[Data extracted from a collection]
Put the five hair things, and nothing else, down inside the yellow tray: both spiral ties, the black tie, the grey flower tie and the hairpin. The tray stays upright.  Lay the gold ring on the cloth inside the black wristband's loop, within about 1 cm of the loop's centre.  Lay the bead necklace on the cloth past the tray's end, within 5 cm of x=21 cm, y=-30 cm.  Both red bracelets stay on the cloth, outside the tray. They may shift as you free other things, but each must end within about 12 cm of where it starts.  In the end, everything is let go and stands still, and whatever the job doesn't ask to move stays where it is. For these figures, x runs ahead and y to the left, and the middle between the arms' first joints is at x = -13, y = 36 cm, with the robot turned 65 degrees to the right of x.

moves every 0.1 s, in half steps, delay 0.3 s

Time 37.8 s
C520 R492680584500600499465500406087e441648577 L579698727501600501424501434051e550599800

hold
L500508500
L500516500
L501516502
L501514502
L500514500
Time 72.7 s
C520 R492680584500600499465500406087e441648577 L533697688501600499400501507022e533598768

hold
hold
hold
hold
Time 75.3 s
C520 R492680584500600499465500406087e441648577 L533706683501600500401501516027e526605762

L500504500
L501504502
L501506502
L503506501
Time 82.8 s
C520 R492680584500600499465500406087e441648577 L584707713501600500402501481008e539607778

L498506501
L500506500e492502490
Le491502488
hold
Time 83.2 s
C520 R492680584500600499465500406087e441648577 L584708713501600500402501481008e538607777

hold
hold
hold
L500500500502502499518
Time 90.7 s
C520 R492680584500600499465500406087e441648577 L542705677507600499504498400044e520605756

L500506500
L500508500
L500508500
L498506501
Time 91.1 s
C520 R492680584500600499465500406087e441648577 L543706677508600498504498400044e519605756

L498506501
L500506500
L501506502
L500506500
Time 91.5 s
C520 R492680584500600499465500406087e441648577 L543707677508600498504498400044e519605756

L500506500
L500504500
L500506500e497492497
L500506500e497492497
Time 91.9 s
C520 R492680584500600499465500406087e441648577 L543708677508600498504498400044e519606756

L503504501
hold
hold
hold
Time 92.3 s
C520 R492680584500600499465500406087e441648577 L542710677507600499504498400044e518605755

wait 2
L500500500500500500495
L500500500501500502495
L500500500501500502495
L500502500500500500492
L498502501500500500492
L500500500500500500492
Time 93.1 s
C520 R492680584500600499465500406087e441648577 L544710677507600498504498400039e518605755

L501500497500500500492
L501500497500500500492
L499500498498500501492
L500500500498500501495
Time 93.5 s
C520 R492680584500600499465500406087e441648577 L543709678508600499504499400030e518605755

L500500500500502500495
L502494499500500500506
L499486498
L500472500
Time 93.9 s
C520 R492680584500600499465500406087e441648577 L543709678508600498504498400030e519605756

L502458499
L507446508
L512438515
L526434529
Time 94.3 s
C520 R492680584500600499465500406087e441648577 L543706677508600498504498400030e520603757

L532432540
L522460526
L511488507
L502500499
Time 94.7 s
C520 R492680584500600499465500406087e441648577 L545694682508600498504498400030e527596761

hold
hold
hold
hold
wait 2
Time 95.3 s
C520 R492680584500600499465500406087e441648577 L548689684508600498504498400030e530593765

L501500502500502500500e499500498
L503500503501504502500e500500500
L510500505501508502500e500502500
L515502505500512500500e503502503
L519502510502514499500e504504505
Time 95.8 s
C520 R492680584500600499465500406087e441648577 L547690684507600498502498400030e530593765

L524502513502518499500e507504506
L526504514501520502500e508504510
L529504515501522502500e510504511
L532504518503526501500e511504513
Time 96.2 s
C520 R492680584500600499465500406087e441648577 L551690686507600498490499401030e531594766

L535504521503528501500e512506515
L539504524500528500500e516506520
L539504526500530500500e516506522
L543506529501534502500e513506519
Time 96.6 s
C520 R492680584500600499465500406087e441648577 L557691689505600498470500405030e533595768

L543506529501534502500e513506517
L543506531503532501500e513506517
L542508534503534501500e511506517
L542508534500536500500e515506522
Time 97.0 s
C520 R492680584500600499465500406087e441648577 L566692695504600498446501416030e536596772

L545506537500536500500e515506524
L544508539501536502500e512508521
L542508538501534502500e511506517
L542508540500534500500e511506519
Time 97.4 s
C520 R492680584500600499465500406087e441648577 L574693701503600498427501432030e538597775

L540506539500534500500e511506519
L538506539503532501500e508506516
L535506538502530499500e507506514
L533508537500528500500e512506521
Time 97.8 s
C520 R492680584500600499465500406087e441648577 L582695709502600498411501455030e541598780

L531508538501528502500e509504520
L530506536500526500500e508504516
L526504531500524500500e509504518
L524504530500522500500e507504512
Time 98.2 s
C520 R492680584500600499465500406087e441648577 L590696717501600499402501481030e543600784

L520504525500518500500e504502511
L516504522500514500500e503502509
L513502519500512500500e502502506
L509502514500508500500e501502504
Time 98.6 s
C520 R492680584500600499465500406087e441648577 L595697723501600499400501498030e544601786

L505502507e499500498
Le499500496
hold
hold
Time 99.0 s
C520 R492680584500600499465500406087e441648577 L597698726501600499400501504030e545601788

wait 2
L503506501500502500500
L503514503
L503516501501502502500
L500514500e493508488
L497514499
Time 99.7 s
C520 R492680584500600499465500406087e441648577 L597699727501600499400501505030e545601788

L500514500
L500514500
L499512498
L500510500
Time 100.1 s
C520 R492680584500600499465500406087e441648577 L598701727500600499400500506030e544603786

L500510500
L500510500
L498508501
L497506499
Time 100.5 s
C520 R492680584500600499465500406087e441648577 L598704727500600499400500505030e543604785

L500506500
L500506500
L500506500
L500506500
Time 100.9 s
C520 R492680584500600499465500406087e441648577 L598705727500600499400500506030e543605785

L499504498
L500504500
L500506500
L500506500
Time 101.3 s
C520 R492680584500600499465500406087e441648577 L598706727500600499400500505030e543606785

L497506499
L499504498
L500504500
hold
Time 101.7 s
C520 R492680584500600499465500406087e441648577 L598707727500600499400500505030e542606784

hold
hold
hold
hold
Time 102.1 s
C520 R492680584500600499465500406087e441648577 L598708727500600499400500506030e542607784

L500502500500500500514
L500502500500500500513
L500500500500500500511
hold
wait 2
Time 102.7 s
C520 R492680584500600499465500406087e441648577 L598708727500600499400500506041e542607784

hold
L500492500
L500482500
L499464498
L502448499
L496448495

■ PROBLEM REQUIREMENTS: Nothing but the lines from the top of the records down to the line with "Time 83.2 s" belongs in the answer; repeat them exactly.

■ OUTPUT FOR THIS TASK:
Put the five hair things, and nothing else, down inside the yellow tray: both spiral ties, the black tie, the grey flower tie and the hairpin. The tray stays upright.  Lay the gold ring on the cloth inside the black wristband's loop, within about 1 cm of the loop's centre.  Lay the bead necklace on the cloth past the tray's end, within 5 cm of x=21 cm, y=-30 cm.  Both red bracelets stay on the cloth, outside the tray. They may shift as you free other things, but each must end within about 12 cm of where it starts.  In the end, everything is let go and stands still, and whatever the job doesn't ask to move stays where it is. For these figures, x runs ahead and y to the left, and the middle between the arms' first joints is at x = -13, y = 36 cm, with the robot turned 65 degrees to the right of x.

moves every 0.1 s, in half steps, delay 0.3 s

Time 37.8 s
C520 R492680584500600499465500406087e441648577 L579698727501600501424501434051e550599800

hold
L500508500
L500516500
L501516502
L501514502
L500514500
Time 72.7 s
C520 R492680584500600499465500406087e441648577 L533697688501600499400501507022e533598768

hold
hold
hold
hold
Time 75.3 s
C520 R492680584500600499465500406087e441648577 L533706683501600500401501516027e526605762

L500504500
L501504502
L501506502
L503506501
Time 82.8 s
C520 R492680584500600499465500406087e441648577 L584707713501600500402501481008e539607778

L498506501
L500506500e492502490
Le491502488
hold
Time 83.2 s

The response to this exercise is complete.